Клянусь Мерлином! Он так и сказал «прорехи в грудной клетке»! Любой нормальный человек сказал бы «дырки», «разрывы» или что-нибудь в этом роде. Ах да! Не будем забывать про «зияющие»! Не могу сдержать улыбки, которая самым наглым образом растекается по моей физиономии.

Недоумевающе вскинутая бровь:

– Вам смешно, Поттер?

Нет. Совсем нет.

Но… «Зияющие прорехи»!

– Не обращайте внимания, профессор. У каждого свой способ переживать очередную… смерть.

– Мне нравится слово «очередная».

Галлюцинации, или он действительно делает попытку улыбнуться в ответ? Аккуратно, самыми уголками надменного, неулыбчивого рта. Это он думает, что неулыбчивого. А я думаю, что научу его улыбаться. Могут ли у вампиров появиться новые морщины? Желаю Снейпу разбегающихся лучиков возле глаз! Да, кажется, у меня появилось то, что принято называть «цель в жизни». (Или в нашем случае – в смерти?) И этой целью, как ни странно, стал Снейп. Странно – не странно… Не страннее, в самом деле, чем однажды восстать из мертвых вампиром.

Так. Про смерть мы, кажется, выяснили, а большего он мне сейчас все равно не скажет. Тем более, что, довольно безжалостно объяснив «как», он очень аккуратно обошел «почему». Но я – умный и дьявольски хитрый. А еще у меня хорошая память. И, если верить литературным и прочим источникам – целая вечность впереди.

– А где мы сейчас находимся, профессор?

Мне действительно интересно. Какое-то шестое чувство подсказывает, что пора уже выбираться из постели, умываться и идти осваивать мир. Кажется, я выздоровел. (От смерти ты выздоровел, Поттер! – Ну и что?)
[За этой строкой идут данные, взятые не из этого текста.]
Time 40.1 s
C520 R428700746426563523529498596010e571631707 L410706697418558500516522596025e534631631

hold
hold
– Это Венеция, – очень буднично сообщает Снейп.

Натурально подпрыгиваю на кровати. «Венеция»! Я очень мало видел в своей прошлой жизни, и, наверное, поэтому названия чужих городов всегда отзывались во мне странным внутренним трепетом. «Бомбей, Сидней, Сингапур… Париж… Барселона… Рим…» Но было одно слово, от которого сердце скручивало сладкой судорогой. «Венеция». Я и сам не знаю, почему так остро реагировал на абстрактный набор звуков. Но… Даже сейчас, когда наличие и уж тем более функционирование в моем организме сердца было под большим вопросом, что-то привычно сжалось в тугой комок при слове «Венеция».
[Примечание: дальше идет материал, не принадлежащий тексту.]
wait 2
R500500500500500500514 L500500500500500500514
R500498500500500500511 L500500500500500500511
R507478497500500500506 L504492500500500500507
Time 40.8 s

Вскакиваю, как подкинутый тугой пружиной, и несусь к окну. А в спину мне летит сдавленное:

– Поттер, вы бы хоть халат накинули!

Халат? Какой халат?! О чем вы вообще, профессор?!

М-да.

За окном – переливающаяся рябь канала и совсем рядом, напротив – причудливый, розово-белый, украшенный лепниной фасад соседнего особняка. И стилизованные под старину фонари… Все, как в тех красивых глянцевых журналах тети Петуньи, которые мне иногда удавалось тайком подержать в руках. А еще… Что он сказал?

Смотрю на собственное отражение в витражном стекле. Выглядит все очень мутно и зыбко. Стекла откровенно давно не мыты?

Упс! Халат. Точно. Вот, что значит «восстать из мертвых»! Три дня валялся в кровати, буквально пил чужую кровь, пререкался со Снейпом – и все это время был абсолютно голый под своим атласным одеялом. Хорошо хоть, что без утреннего стояка обошлось. Видимо, крови все-таки выпито маловато.